NVDA stock pulled back following Broadcom’s earnings and bullish commentary mostly because they cast a shadow over the chipmaker’s long-standing dominance in AI hardware. 

While Nvidia’s general-purpose GPUs remain the gold standard for training large models, AVGO’s surge in XPU deployments signals a shift in buyer preference, particularly among hyperscalers seeking cost efficiency and architectural control. 

For NVDA investors, the concern isn’t immediate displacement. It’s the gradual erosion of pricing power and market share as custom ASICs gain traction.
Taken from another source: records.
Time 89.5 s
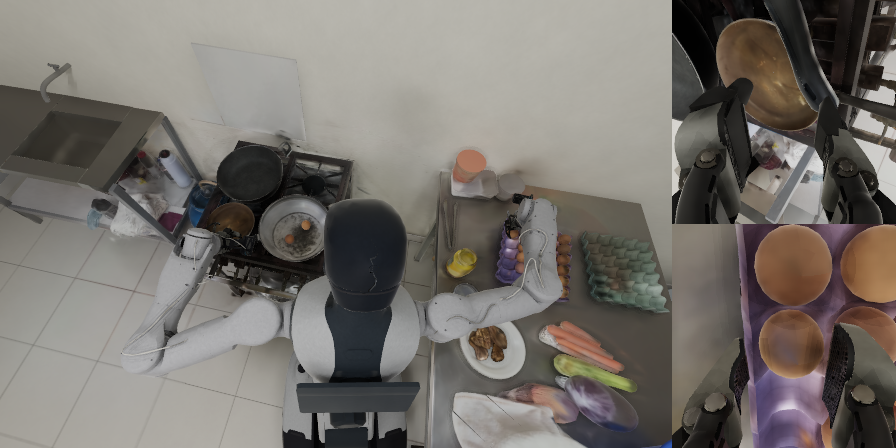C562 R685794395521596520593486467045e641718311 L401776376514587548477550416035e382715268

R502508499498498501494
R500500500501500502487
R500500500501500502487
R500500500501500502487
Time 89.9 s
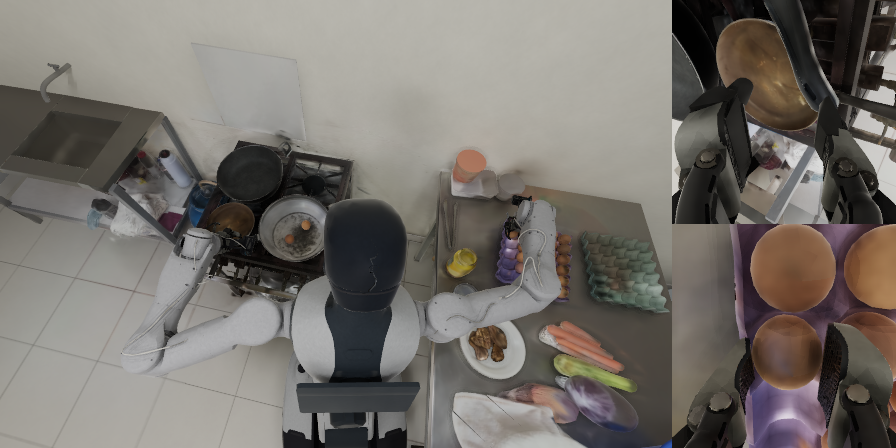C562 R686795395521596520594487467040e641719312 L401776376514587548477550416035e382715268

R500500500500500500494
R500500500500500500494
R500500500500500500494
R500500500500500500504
In a market priced for perfection, even a hint of structural competition can trigger outsized volatility. 

Should You Buy the Dip in NVDA Shares?

According to a Citi analyst, Atif Malik, Broadcom deals could mean a $12 billion hit to NVDA. 

Still, Malik maintained Nvidia shares at “Buy” in his latest research report, citing potential upside from China “if and when the company restarts GPU shipments” to Asia’s largest economy. 
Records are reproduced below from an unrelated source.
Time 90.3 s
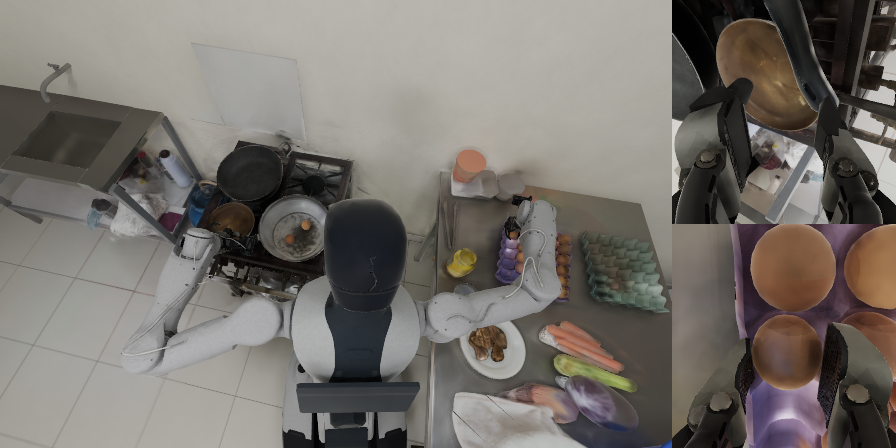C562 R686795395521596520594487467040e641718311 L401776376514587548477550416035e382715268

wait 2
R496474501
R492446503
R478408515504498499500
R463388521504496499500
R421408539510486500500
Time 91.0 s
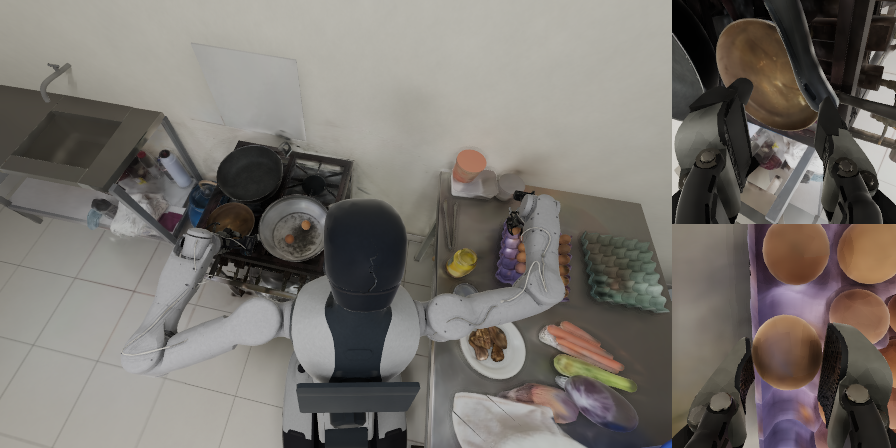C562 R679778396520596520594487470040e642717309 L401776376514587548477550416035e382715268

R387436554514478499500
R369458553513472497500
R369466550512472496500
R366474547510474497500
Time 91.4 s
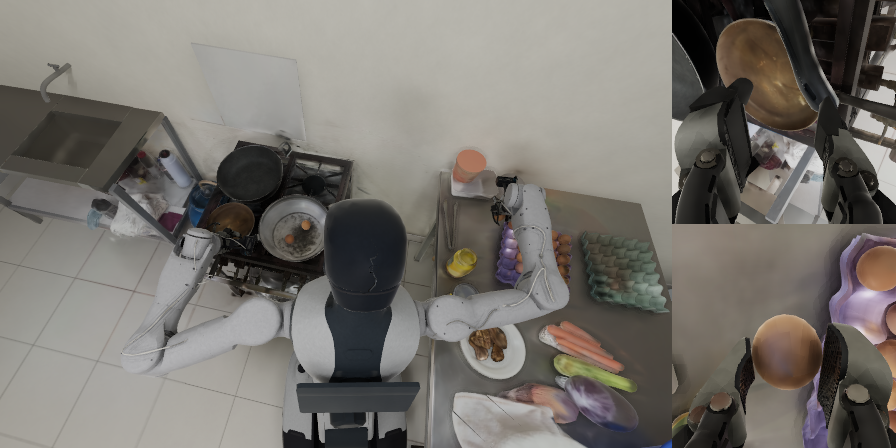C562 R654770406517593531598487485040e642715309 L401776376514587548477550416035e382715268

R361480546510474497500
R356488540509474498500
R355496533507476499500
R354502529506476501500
While AVGO earnings did make him lower his price objective on the AI stock to $200, that still signals potential upside of nearly 20% from current levels. 

Malik agreed that robust AI spending as indicated in Broadcom’s release should, nonetheless, serve as a meaningful tailwind for the entire semiconductor industry, including Nvidia.  
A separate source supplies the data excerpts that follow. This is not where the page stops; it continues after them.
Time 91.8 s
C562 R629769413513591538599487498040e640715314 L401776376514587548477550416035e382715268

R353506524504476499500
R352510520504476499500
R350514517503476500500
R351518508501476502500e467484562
Moreover, a September rate cut could unlock further upside in NVDA stock as well, he concluded.

Wall Street Remains Bullish on Nvidia

Other Wall Street analysts are also keeping bullish on NVDA shares for the remainder of 2025. 

The consensus rating on Nvidia stock remains at “Strong Buy” with the mean target of about $212 indicating potential upside of well over 25% from here.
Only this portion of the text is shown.